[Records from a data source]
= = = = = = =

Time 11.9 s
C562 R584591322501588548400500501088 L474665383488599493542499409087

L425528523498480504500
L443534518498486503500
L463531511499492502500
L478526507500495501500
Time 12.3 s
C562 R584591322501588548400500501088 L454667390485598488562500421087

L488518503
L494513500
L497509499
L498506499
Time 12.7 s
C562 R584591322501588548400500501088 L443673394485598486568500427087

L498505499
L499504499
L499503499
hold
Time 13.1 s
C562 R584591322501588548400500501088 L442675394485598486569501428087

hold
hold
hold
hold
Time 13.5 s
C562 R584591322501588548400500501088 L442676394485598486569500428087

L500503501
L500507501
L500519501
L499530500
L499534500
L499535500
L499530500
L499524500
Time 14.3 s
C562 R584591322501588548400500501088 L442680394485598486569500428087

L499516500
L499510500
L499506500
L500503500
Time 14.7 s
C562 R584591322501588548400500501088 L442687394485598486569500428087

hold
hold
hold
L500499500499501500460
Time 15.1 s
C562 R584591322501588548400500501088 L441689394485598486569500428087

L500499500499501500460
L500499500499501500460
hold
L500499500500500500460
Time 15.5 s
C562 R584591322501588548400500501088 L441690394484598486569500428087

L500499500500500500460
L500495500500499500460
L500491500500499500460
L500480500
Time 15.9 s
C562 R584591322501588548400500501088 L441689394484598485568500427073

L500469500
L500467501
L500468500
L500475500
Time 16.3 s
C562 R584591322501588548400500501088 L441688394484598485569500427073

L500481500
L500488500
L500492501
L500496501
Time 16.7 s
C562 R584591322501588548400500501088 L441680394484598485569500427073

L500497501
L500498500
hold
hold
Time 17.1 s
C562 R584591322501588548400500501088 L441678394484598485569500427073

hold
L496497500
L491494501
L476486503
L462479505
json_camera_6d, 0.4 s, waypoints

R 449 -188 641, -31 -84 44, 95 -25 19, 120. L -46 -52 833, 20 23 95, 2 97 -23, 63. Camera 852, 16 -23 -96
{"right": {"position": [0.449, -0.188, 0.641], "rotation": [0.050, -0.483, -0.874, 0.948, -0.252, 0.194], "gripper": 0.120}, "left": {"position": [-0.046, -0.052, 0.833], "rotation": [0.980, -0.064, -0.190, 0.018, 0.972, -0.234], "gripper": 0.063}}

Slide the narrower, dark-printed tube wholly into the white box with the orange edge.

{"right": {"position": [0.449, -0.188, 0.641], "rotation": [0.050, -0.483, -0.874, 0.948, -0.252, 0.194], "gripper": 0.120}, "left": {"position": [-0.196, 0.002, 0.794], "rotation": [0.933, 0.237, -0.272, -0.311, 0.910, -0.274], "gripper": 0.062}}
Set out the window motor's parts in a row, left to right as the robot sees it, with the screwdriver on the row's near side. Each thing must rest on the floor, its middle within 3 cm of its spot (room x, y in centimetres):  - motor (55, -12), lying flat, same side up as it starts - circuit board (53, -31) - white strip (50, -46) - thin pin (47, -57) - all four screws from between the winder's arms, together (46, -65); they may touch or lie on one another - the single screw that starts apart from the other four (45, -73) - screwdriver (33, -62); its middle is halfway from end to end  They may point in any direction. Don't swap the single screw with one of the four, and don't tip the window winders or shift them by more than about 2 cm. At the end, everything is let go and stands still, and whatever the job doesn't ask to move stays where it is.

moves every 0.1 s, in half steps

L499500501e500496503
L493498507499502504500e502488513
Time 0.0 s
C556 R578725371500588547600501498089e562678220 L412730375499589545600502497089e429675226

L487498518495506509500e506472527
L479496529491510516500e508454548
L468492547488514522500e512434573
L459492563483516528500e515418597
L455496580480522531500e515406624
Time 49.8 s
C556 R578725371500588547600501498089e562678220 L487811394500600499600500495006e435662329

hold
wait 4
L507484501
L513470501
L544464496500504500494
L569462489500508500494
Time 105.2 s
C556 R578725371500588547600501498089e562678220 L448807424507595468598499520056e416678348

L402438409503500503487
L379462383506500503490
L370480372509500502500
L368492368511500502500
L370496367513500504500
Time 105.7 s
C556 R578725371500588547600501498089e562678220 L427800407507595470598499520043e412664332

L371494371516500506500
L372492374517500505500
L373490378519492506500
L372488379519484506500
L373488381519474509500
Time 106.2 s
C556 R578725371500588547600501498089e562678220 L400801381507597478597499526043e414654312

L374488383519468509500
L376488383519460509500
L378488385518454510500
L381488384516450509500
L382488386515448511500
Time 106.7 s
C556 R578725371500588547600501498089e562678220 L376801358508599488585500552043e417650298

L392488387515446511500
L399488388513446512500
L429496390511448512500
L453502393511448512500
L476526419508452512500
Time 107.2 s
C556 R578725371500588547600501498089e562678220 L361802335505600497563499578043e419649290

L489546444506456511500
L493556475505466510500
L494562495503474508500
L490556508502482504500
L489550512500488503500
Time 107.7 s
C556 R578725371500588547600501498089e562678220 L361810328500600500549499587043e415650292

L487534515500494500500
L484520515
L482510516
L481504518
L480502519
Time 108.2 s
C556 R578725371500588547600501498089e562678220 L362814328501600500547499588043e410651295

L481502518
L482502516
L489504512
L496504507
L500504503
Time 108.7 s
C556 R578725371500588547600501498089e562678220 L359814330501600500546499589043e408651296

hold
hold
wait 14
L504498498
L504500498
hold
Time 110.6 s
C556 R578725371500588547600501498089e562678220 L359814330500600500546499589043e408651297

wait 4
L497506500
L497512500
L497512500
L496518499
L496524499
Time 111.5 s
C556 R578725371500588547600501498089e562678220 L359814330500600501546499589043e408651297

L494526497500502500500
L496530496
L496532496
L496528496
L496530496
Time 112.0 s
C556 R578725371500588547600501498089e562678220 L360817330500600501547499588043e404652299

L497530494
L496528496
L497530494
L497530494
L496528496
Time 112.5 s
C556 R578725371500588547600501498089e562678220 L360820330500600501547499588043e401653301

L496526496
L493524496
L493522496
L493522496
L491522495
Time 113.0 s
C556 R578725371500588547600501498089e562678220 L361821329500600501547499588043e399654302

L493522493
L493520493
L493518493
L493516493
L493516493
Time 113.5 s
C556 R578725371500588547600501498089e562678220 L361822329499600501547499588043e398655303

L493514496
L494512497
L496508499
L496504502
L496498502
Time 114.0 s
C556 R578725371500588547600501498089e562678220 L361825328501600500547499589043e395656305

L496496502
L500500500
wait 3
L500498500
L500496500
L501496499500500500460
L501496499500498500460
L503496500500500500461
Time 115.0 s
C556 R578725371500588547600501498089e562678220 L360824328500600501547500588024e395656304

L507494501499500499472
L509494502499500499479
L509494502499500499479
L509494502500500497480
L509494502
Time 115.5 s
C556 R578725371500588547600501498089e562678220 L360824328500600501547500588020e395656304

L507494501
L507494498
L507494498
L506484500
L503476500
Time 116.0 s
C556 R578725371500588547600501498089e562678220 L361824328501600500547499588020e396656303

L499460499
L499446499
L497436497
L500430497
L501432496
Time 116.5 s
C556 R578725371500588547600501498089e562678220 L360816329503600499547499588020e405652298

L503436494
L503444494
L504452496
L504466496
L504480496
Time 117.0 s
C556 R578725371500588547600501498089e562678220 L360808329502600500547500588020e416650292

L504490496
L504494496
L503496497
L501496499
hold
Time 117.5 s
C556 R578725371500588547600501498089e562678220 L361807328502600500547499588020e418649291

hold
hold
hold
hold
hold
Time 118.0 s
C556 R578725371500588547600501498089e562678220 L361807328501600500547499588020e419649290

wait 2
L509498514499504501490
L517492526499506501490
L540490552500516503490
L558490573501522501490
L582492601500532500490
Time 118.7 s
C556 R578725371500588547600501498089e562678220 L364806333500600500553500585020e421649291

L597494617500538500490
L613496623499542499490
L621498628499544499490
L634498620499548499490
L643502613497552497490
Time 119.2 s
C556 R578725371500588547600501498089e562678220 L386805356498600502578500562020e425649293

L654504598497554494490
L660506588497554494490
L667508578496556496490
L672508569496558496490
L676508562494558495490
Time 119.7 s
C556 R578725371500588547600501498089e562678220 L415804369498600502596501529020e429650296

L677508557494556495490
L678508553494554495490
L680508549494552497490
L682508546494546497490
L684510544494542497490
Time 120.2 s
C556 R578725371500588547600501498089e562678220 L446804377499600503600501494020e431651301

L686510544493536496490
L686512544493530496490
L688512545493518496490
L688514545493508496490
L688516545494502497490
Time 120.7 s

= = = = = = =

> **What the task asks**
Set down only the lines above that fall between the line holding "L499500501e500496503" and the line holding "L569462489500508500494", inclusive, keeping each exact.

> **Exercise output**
L499500501e500496503
L493498507499502504500e502488513
Time 0.0 s
C556 R578725371500588547600501498089e562678220 L412730375499589545600502497089e429675226

L487498518495506509500e506472527
L479496529491510516500e508454548
L468492547488514522500e512434573
L459492563483516528500e515418597
L455496580480522531500e515406624
Time 49.8 s
C556 R578725371500588547600501498089e562678220 L487811394500600499600500495006e435662329

hold
wait 4
L507484501
L513470501
L544464496500504500494
L569462489500508500494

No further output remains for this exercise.